Depuis que les forces européennes ont, le jour dit, passé la direction aux forces de l’ONU, ce n’est pas exactement le cas maintenant.

Dix-sept pays européens ont participé à l’opération et ils sont tous disposés à recommencer. La protection des femmes et des enfants a été assurée, en particulier dans des camps accueillant des personnes déplacées, qui n’étaient pas des réfugiés. Nous devons nous en féliciter.

Au total, quinze opérations de maintien de la paix ont été menées.

Par ailleurs, nous faisons un effort particulier pour que la dimension budgétaire soit mieux prise en compte dès la conception des opérations. Au mois de janvier 2009, la France a lancé une initiative avec le Royaume-Uni. Nous avons obtenu des résultats concrets dans les domaines de la planification, de l’organisation et de l’expertise technique. Ces résultats ont été validés dans une déclaration présidentielle, adoptée par le Conseil de sécurité le 5 août dernier.
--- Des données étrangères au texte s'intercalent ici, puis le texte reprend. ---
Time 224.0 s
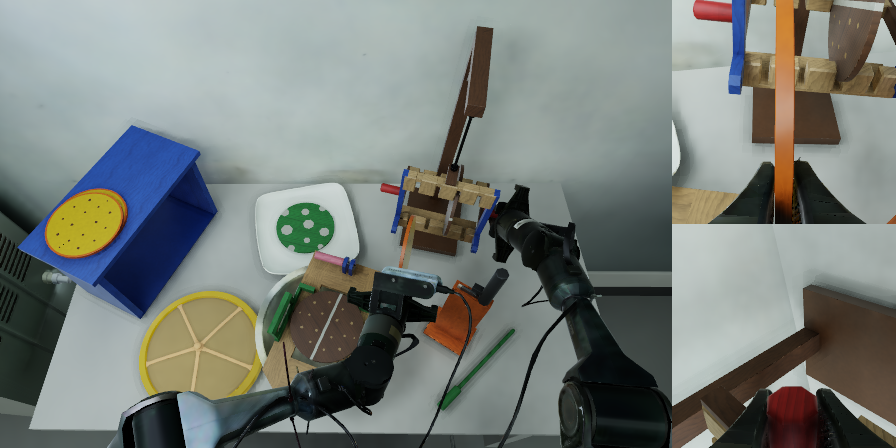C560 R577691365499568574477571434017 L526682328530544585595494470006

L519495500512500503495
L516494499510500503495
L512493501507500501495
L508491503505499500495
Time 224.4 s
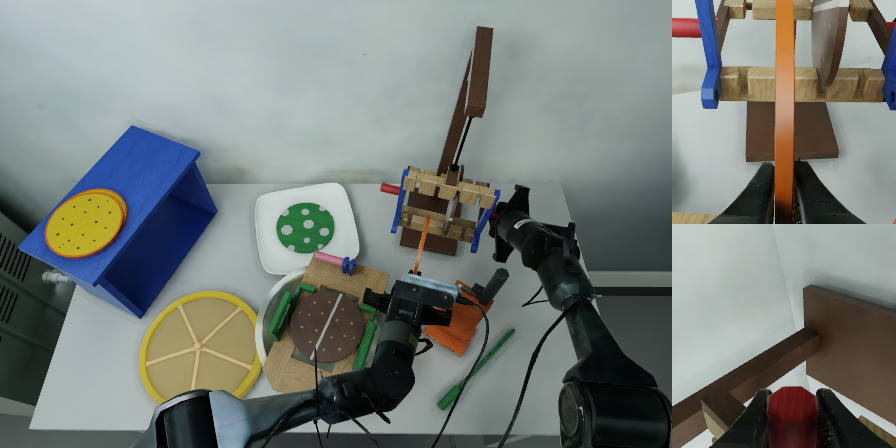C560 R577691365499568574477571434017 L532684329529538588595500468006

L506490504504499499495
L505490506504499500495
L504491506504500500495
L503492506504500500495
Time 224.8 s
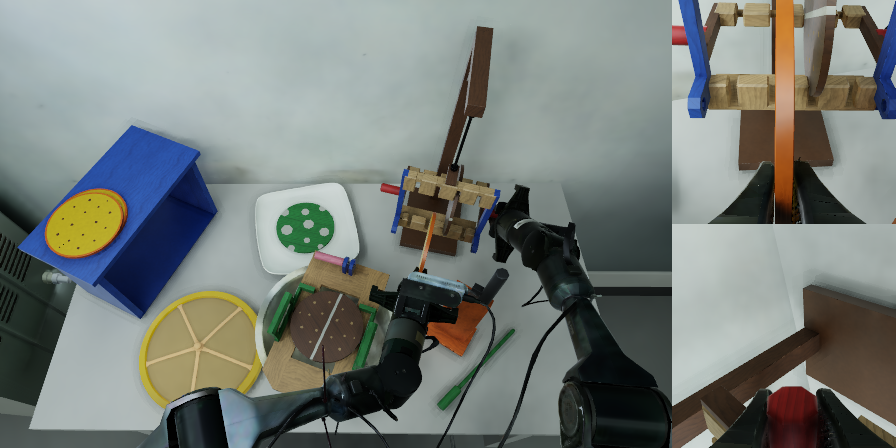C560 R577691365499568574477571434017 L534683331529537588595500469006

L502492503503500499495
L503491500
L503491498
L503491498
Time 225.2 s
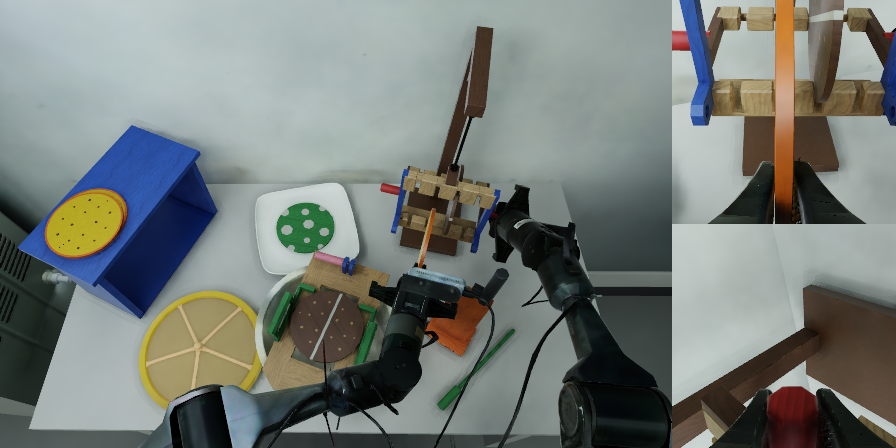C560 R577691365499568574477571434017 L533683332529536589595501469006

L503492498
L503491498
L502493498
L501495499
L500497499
Enfin, le message de rigueur budgétaire commence à porter ses fruits. M. Trillard lui-même a considéré qu’il est désormais intégré à la dimension politique de nos négociations, ce pour l’ensemble de nos contributions internationales.

J’en viens à l’animation du réseau diplomatique.

Les crédits consacrés au fonctionnement de ce réseau sont en baisse par rapport aux années précédentes, accompagnant, en cela, la diminution des effectifs. En 2010, 327 millions d'euros seront consacrés à faire vivre notre réseau, le deuxième au monde.

Dans ce contexte, j’ai voulu que les dépenses de fonctionnement soient resserrées autour de deux axes.

Le premier concerne la modernisation des moyens informatiques. J’en ai parlé à propos du budget social.

J’ai obtenu 5 millions d'euros additionnels au plafond prévu sur trois ans sur l’année 2010 et 5 millions d'euros dans le collectif budgétaire de 2009. Ce chantier est absolument stratégique pour la mise en œuvre des réformes et pour la gestion des ressources humaines. Il constitue un levier essentiel pour gagner en productivité. L’élémentaire dans le domaine de l’informatique est ainsi offert à toutes les ambassades du monde. Nous étions très en retard.

Les crédits additionnels devront également nous permettre de remettre à niveau la sécurité des télétransmissions et celle de nos agents dans l’exercice de leurs missions à l’étranger. Offrir une petite sécurité, qui n’est pas garantie en ce moment, est la moindre des choses.

Madame Cerisier-ben Guiga, monsieur le rapporteur spécial, les moyens que nous voulons consacrer à l’informatique sont l’exemple même d’une dépense vertueuse, qui permettra bientôt de dégager des marges de manœuvre sur les crédits de fonctionnement, au service, notamment, du réseau consulaire et, par conséquent, des Français de l’étranger.

C'est la raison pour laquelle il m’est difficile d’être favorable à l’amendement que vous avez déposé. Nous devons ménager l’avenir.

Le second axe vise la sécurité de nos ressortissants, qui est le devoir de l’État, vous en conviendrez tous.

Je pense d’abord à la sécurité de nos agents et de nos postes diplomatiques. La dotation pour 2010 est en augmentation de 50 % et s’élève à 15,5 millions d'euros. Ces crédits seront consacrés aux dépenses d’équipement et à la mise en œuvre de moyens humains, notamment dans les nouvelles zones de menace, c'est-à-dire le Sahel.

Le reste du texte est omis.